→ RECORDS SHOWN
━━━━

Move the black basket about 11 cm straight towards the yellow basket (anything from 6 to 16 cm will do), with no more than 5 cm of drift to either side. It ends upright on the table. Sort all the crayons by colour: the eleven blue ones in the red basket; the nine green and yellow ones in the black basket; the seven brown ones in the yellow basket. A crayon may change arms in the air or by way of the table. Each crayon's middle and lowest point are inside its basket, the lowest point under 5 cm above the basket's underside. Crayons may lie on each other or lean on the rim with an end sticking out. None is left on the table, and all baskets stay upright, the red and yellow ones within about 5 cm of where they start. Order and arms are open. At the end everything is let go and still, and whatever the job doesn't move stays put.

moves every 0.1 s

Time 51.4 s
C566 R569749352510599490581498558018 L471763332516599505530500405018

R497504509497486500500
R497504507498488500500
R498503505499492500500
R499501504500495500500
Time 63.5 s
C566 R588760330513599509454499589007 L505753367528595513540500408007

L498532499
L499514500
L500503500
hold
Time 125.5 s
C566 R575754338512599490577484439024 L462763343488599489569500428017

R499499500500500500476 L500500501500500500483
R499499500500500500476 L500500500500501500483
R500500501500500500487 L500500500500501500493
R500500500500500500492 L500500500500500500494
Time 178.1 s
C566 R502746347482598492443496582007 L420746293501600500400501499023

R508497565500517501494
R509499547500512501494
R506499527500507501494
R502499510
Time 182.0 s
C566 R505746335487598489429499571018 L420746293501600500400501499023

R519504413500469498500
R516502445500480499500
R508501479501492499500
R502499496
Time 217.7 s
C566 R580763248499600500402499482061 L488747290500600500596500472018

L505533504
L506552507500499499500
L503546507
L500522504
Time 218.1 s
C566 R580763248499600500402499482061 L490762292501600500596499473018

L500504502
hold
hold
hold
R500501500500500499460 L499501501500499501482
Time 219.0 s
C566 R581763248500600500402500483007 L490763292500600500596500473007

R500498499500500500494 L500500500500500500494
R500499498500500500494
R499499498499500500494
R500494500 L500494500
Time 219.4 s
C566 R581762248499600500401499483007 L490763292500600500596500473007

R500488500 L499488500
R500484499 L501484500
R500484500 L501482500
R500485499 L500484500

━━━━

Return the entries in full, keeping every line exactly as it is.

Move the black basket about 11 cm straight towards the yellow basket (anything from 6 to 16 cm will do), with no more than 5 cm of drift to either side. It ends upright on the table. Sort all the crayons by colour: the eleven blue ones in the red basket; the nine green and yellow ones in the black basket; the seven brown ones in the yellow basket. A crayon may change arms in the air or by way of the table. Each crayon's middle and lowest point are inside its basket, the lowest point under 5 cm above the basket's underside. Crayons may lie on each other or lean on the rim with an end sticking out. None is left on the table, and all baskets stay upright, the red and yellow ones within about 5 cm of where they start. Order and arms are open. At the end everything is let go and still, and whatever the job doesn't move stays put.

moves every 0.1 s

Time 51.4 s
C566 R569749352510599490581498558018 L471763332516599505530500405018

R497504509497486500500
R497504507498488500500
R498503505499492500500
R499501504500495500500
Time 63.5 s
C566 R588760330513599509454499589007 L505753367528595513540500408007

L498532499
L499514500
L500503500
hold
Time 125.5 s
C566 R575754338512599490577484439024 L462763343488599489569500428017

R499499500500500500476 L500500501500500500483
R499499500500500500476 L500500500500501500483
R500500501500500500487 L500500500500501500493
R500500500500500500492 L500500500500500500494
Time 178.1 s
C566 R502746347482598492443496582007 L420746293501600500400501499023

R508497565500517501494
R509499547500512501494
R506499527500507501494
R502499510
Time 182.0 s
C566 R505746335487598489429499571018 L420746293501600500400501499023

R519504413500469498500
R516502445500480499500
R508501479501492499500
R502499496
Time 217.7 s
C566 R580763248499600500402499482061 L488747290500600500596500472018

L505533504
L506552507500499499500
L503546507
L500522504
Time 218.1 s
C566 R580763248499600500402499482061 L490762292501600500596499473018

L500504502
hold
hold
hold
R500501500500500499460 L499501501500499501482
Time 219.0 s
C566 R581763248500600500402500483007 L490763292500600500596500473007

R500498499500500500494 L500500500500500500494
R500499498500500500494
R499499498499500500494
R500494500 L500494500
Time 219.4 s
C566 R581762248499600500401499483007 L490763292500600500596500473007

R500488500 L499488500
R500484499 L501484500
R500484500 L501482500
R500485499 L500484500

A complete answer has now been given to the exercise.